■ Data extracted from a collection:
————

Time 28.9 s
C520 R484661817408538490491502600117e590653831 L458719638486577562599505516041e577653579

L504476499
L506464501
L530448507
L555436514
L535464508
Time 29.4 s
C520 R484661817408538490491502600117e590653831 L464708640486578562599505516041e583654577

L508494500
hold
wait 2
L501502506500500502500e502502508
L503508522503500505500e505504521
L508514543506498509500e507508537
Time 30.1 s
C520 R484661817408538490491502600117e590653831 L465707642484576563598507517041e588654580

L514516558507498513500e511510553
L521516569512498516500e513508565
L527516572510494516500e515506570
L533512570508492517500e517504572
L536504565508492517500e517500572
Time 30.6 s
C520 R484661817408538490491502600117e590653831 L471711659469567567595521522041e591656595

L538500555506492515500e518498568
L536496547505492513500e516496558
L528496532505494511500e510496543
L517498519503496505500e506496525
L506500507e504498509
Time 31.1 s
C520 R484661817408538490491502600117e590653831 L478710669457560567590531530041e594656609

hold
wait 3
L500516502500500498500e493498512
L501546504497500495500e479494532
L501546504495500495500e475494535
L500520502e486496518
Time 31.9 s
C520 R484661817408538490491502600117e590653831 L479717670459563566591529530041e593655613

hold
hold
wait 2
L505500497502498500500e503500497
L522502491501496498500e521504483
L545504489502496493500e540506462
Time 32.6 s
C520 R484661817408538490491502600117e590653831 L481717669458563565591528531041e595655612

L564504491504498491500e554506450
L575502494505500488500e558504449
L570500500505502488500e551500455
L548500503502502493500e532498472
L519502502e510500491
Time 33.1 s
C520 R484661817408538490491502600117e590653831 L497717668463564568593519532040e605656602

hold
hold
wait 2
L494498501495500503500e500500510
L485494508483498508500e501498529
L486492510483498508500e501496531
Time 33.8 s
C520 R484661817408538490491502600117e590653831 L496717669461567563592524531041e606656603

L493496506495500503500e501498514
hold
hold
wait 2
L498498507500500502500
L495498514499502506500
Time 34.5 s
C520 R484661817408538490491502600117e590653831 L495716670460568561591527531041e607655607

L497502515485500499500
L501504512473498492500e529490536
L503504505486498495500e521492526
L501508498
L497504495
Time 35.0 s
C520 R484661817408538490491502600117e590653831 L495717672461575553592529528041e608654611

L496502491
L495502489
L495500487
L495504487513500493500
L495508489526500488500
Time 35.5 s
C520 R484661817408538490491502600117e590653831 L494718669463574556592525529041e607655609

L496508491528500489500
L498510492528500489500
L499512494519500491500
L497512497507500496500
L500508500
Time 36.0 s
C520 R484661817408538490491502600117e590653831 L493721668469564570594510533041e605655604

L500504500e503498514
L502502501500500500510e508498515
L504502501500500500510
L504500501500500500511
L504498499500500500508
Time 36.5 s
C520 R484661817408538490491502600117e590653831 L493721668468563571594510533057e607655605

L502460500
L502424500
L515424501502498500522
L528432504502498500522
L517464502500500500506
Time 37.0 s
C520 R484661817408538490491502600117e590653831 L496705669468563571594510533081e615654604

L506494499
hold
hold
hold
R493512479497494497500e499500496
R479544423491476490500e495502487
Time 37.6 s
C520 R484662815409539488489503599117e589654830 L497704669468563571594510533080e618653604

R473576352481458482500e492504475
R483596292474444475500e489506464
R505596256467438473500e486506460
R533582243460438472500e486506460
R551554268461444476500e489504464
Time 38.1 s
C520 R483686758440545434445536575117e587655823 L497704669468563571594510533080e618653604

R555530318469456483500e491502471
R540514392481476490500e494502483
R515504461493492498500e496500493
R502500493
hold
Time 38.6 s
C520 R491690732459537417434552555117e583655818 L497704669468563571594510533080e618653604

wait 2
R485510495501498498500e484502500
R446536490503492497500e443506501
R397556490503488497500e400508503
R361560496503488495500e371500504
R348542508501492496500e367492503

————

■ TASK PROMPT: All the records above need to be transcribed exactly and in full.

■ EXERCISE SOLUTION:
Time 28.9 s
C520 R484661817408538490491502600117e590653831 L458719638486577562599505516041e577653579

L504476499
L506464501
L530448507
L555436514
L535464508
Time 29.4 s
C520 R484661817408538490491502600117e590653831 L464708640486578562599505516041e583654577

L508494500
hold
wait 2
L501502506500500502500e502502508
L503508522503500505500e505504521
L508514543506498509500e507508537
Time 30.1 s
C520 R484661817408538490491502600117e590653831 L465707642484576563598507517041e588654580

L514516558507498513500e511510553
L521516569512498516500e513508565
L527516572510494516500e515506570
L533512570508492517500e517504572
L536504565508492517500e517500572
Time 30.6 s
C520 R484661817408538490491502600117e590653831 L471711659469567567595521522041e591656595

L538500555506492515500e518498568
L536496547505492513500e516496558
L528496532505494511500e510496543
L517498519503496505500e506496525
L506500507e504498509
Time 31.1 s
C520 R484661817408538490491502600117e590653831 L478710669457560567590531530041e594656609

hold
wait 3
L500516502500500498500e493498512
L501546504497500495500e479494532
L501546504495500495500e475494535
L500520502e486496518
Time 31.9 s
C520 R484661817408538490491502600117e590653831 L479717670459563566591529530041e593655613

hold
hold
wait 2
L505500497502498500500e503500497
L522502491501496498500e521504483
L545504489502496493500e540506462
Time 32.6 s
C520 R484661817408538490491502600117e590653831 L481717669458563565591528531041e595655612

L564504491504498491500e554506450
L575502494505500488500e558504449
L570500500505502488500e551500455
L548500503502502493500e532498472
L519502502e510500491
Time 33.1 s
C520 R484661817408538490491502600117e590653831 L497717668463564568593519532040e605656602

hold
hold
wait 2
L494498501495500503500e500500510
L485494508483498508500e501498529
L486492510483498508500e501496531
Time 33.8 s
C520 R484661817408538490491502600117e590653831 L496717669461567563592524531041e606656603

L493496506495500503500e501498514
hold
hold
wait 2
L498498507500500502500
L495498514499502506500
Time 34.5 s
C520 R484661817408538490491502600117e590653831 L495716670460568561591527531041e607655607

L497502515485500499500
L501504512473498492500e529490536
L503504505486498495500e521492526
L501508498
L497504495
Time 35.0 s
C520 R484661817408538490491502600117e590653831 L495717672461575553592529528041e608654611

L496502491
L495502489
L495500487
L495504487513500493500
L495508489526500488500
Time 35.5 s
C520 R484661817408538490491502600117e590653831 L494718669463574556592525529041e607655609

L496508491528500489500
L498510492528500489500
L499512494519500491500
L497512497507500496500
L500508500
Time 36.0 s
C520 R484661817408538490491502600117e590653831 L493721668469564570594510533041e605655604

L500504500e503498514
L502502501500500500510e508498515
L504502501500500500510
L504500501500500500511
L504498499500500500508
Time 36.5 s
C520 R484661817408538490491502600117e590653831 L493721668468563571594510533057e607655605

L502460500
L502424500
L515424501502498500522
L528432504502498500522
L517464502500500500506
Time 37.0 s
C520 R484661817408538490491502600117e590653831 L496705669468563571594510533081e615654604

L506494499
hold
hold
hold
R493512479497494497500e499500496
R479544423491476490500e495502487
Time 37.6 s
C520 R484662815409539488489503599117e589654830 L497704669468563571594510533080e618653604

R473576352481458482500e492504475
R483596292474444475500e489506464
R505596256467438473500e486506460
R533582243460438472500e486506460
R551554268461444476500e489504464
Time 38.1 s
C520 R483686758440545434445536575117e587655823 L497704669468563571594510533080e618653604

R555530318469456483500e491502471
R540514392481476490500e494502483
R515504461493492498500e496500493
R502500493
hold
Time 38.6 s
C520 R491690732459537417434552555117e583655818 L497704669468563571594510533080e618653604

wait 2
R485510495501498498500e484502500
R446536490503492497500e443506501
R397556490503488497500e400508503
R361560496503488495500e371500504
R348542508501492496500e367492503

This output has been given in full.